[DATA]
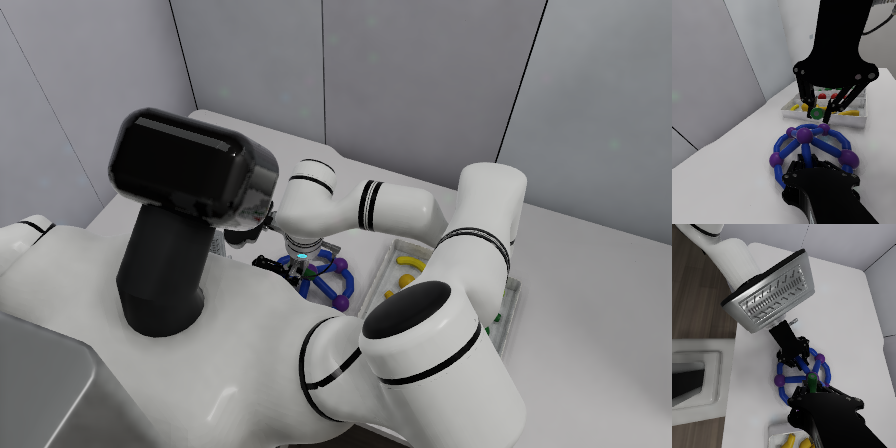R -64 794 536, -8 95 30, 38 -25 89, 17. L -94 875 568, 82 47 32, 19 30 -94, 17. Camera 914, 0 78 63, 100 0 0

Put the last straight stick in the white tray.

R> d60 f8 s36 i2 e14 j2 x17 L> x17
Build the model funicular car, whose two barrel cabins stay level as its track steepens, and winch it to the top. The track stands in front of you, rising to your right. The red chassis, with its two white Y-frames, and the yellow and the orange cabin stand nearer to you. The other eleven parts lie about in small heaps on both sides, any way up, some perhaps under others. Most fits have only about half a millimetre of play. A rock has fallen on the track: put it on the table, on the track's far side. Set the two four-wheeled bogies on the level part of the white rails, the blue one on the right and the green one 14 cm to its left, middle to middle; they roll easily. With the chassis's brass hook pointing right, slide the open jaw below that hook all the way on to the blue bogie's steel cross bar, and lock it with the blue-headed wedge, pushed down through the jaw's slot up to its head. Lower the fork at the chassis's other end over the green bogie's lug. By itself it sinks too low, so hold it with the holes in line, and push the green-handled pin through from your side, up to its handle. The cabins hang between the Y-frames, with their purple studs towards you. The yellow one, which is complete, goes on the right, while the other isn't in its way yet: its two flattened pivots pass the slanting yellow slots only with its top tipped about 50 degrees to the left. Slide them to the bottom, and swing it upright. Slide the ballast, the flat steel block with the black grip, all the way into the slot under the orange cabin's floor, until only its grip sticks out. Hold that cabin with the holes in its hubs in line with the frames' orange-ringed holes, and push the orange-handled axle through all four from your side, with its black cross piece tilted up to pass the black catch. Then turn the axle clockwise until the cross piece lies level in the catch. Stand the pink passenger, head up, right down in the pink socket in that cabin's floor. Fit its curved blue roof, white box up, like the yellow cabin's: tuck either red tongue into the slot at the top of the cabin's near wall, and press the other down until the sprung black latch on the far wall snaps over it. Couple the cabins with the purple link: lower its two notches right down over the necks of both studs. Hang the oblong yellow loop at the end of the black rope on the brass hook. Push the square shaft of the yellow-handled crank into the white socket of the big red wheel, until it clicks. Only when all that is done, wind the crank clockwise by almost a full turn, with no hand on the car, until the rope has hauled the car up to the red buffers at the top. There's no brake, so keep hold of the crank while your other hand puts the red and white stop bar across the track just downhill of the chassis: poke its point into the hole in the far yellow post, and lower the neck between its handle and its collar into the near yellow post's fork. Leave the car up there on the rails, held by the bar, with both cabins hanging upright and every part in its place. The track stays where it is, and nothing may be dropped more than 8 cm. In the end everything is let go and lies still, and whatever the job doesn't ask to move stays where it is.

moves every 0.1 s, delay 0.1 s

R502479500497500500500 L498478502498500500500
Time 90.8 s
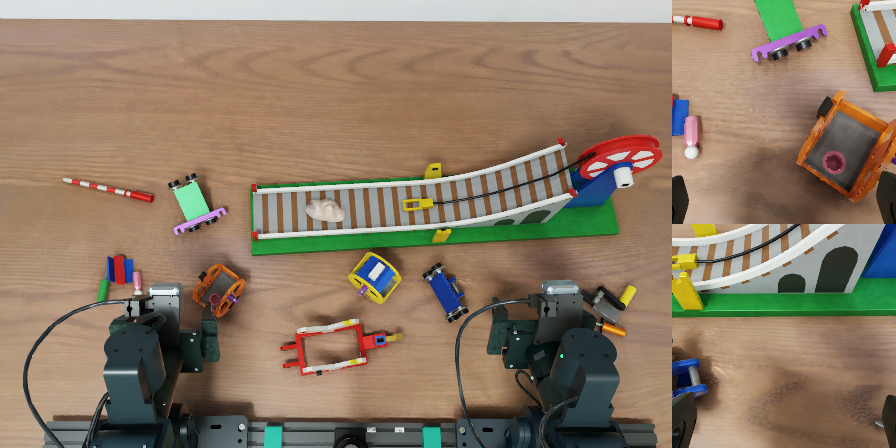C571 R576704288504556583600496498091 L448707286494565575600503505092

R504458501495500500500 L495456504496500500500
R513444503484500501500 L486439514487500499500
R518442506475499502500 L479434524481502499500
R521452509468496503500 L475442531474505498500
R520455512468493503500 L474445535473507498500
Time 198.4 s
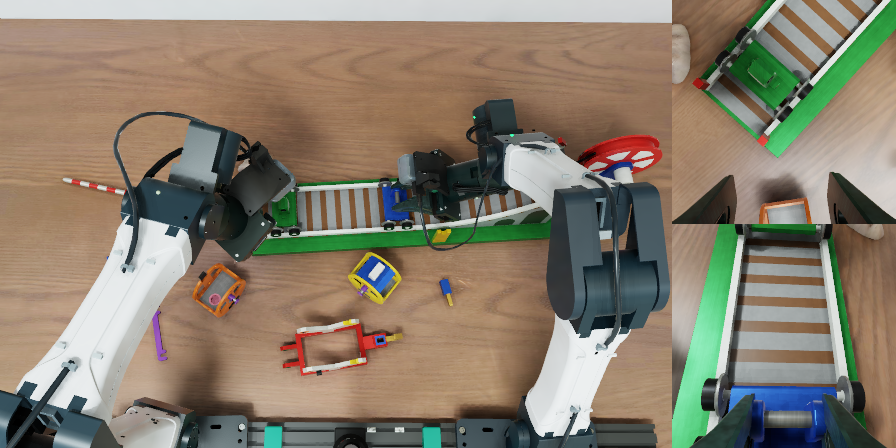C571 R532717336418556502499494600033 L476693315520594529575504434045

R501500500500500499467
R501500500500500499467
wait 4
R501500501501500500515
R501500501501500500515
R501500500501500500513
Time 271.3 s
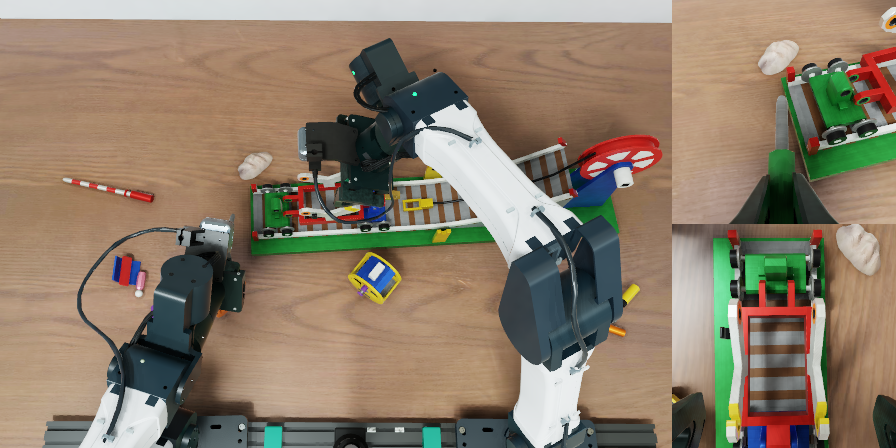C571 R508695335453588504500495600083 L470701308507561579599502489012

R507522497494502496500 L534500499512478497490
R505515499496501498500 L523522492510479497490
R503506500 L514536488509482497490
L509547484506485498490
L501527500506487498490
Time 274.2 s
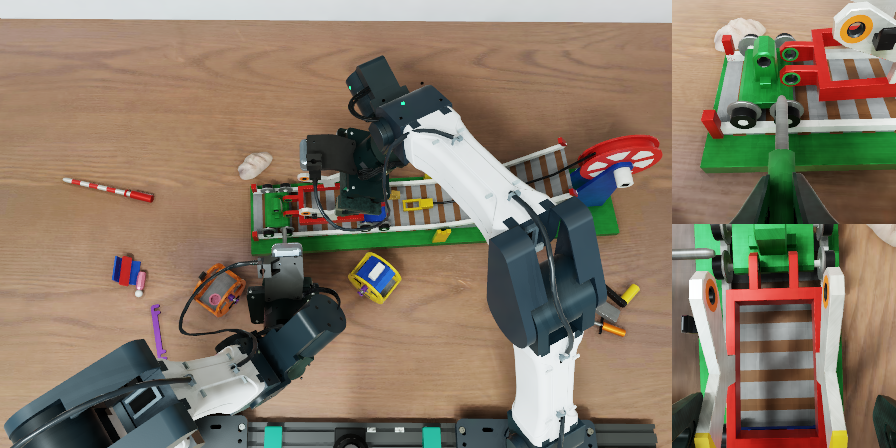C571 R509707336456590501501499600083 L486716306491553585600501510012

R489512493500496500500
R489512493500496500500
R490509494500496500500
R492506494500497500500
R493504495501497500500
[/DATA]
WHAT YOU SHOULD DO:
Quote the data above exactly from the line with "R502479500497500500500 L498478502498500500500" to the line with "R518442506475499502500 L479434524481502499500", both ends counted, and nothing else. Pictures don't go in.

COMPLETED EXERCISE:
R502479500497500500500 L498478502498500500500
Time 90.8 s
C571 R576704288504556583600496498091 L448707286494565575600503505092

R504458501495500500500 L495456504496500500500
R513444503484500501500 L486439514487500499500
R518442506475499502500 L479434524481502499500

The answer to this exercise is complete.